Which was all right, Ferrol knew. Spaceship hulls were built to take a lot of that kind of abuse; and if worse came to worse they could move into Pegasus’
shadow—
He spun around to face Roman; and in the captain’s face he could see that they’d both caught it at the same time. Roman got to the intercom first. “Rrin-saa? This is the captain. Why aren’t we moving?”
Ferrol keyed himself into the circuit, and for a long moment the display remained blank. Then, abruptly, it cleared to show a contact-helmeted Tampy wearing a green/purple neckerchief. “Rro-maa, yes,” he grated.
“Hhom-jee, why aren’t we moving?” Roman demanded again. “Ensign MacKaig sent you the direction several minutes ago.”
“Pegasunninni will not move.”
Roman swore under his breath. “Hhom-jee, we have got to get in there. Is Pegasus worried about getting closer to the hot star?—if so, we may be able to shield it from—”
“Pegasunninni is not worried about star,” Hhom-jee said. “He will not move. Any direction. He does not seem to be well.”
Roman looked up at Ferrol, his eyes abruptly tight… and Ferrol felt his stomach twist into a hard knot. Without Pegasus, Amity was trapped in this system.
With a star preparing itself to explode.
Chapter 9
It was odd, Roman thought distantly. Over the years he’d spent hours on end in cramped deep-space shuttlecraft and powered worksuits, all without the slightest hint of trouble. Now, with billions of cubic kilometers of open space around him, he was suddenly feeling the unpleasant stirrings of claustrophobia.
Trapped in a pre-nova system… “What do you mean, he’s not well?” he demanded.
“You mean he’s sick, or fatigued, or what?”
“I do not know,” was the all-too predictable reply. “I know that I have never seen a space horse like this; that is all.”
Roman gritted his teeth. “Where’s Sso-ngu? Let me talk to him.”
“He is resting.”
“Well, wake him up,” Ferrol growled.
“He cannot be disturbed,” Hhom-jee said.
Ferrol started to say something else, stopped as Roman threw him a warning look.
“I’m coming down there,” he told Hhom-jee. “Keep trying.”
He broke the connection and unstrapped. “Commander, light a small fire under Tenzing’s people,” he ordered over his shoulder as he launched himself toward the door. “I want their best guess as to what’s wrong with Pegasus, and some suggestions on how to cure it, by the time I get back.”
“Yes, sir,” Ferrol called after him.
The Tampy section looked the same as it had the first time Roman had gone there, but this time he hardly even noticed the alien beauty of it. Fingers searching out the handholds half-buried in the moss, he pulled himself along the corridors as quickly as he could.

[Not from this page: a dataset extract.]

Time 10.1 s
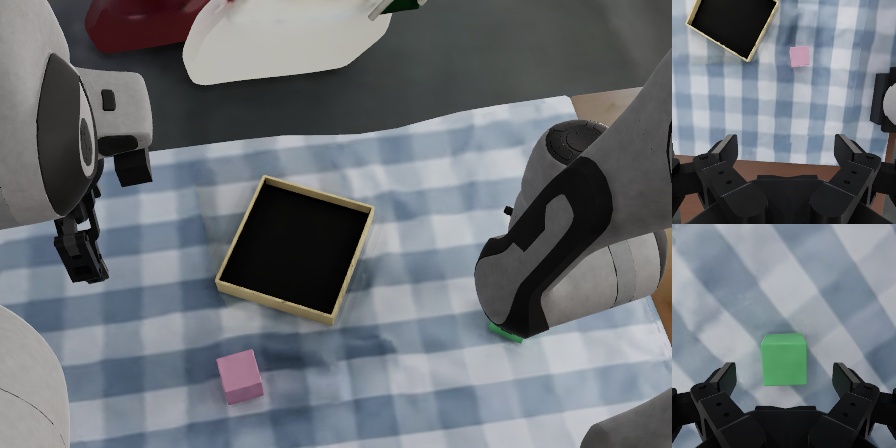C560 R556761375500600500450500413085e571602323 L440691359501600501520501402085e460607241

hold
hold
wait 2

He reached the Handler room door and pushed himself through the opening, to find three of the aliens waiting quietly there for him. Though to be more accurate, only Rrin-saa and Hhom-jee were actually waiting for him: floating alone over in a far corner, humming dreamily to himself, Sso-ngu wasn’t in any shape to be expecting Roman or anyone else.
“Rro-maa,” Rrin-saa said gravely as Roman found one of the few patches of velgrip the Tampies had allowed in their section and planted his feet onto it.

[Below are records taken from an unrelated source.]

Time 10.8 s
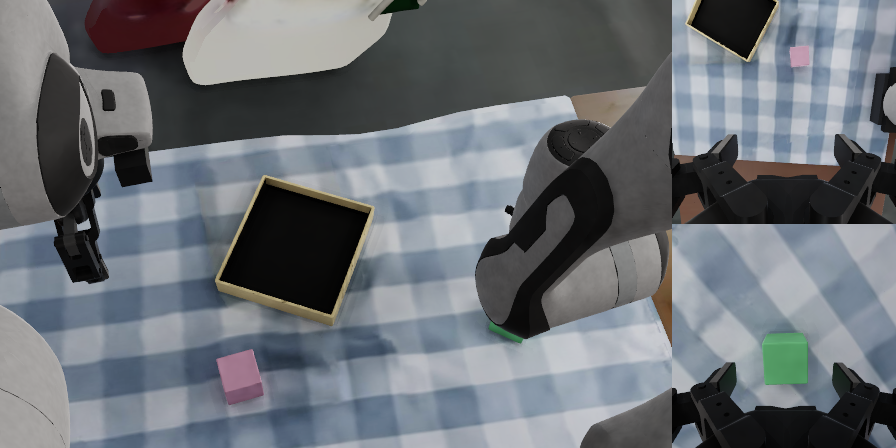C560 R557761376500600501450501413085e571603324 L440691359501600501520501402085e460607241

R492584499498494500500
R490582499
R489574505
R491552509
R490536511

“Hhom-jee informed me you were coming.”
“Hhom-jee informed me that Pegasus was sick,” Roman returned, breathing heavily through his filter mask as he threw a glance at Hhom-jee. Beneath the amplifier helmet, the Handler’s eyes were turned upward, toward the viewport and Pegasus.

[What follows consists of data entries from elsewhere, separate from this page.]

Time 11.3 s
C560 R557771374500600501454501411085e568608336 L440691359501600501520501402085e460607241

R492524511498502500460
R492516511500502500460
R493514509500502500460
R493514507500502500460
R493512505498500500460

“We do not know if he is sick,” Rrin-saa said. “Perhaps he is simply disturbed by the changing light of the star and does not yet wish to move.”
“Well, why don’t we know?” Roman demanded. “Hhom-jee is in contact with it—why can’t he just ask it what’s wrong?”
Rrin-saa looked at Hhom-jee, back at Roman. “It is not like that, Rro-maa,” he said. “There are no questions or answers. There merely is.”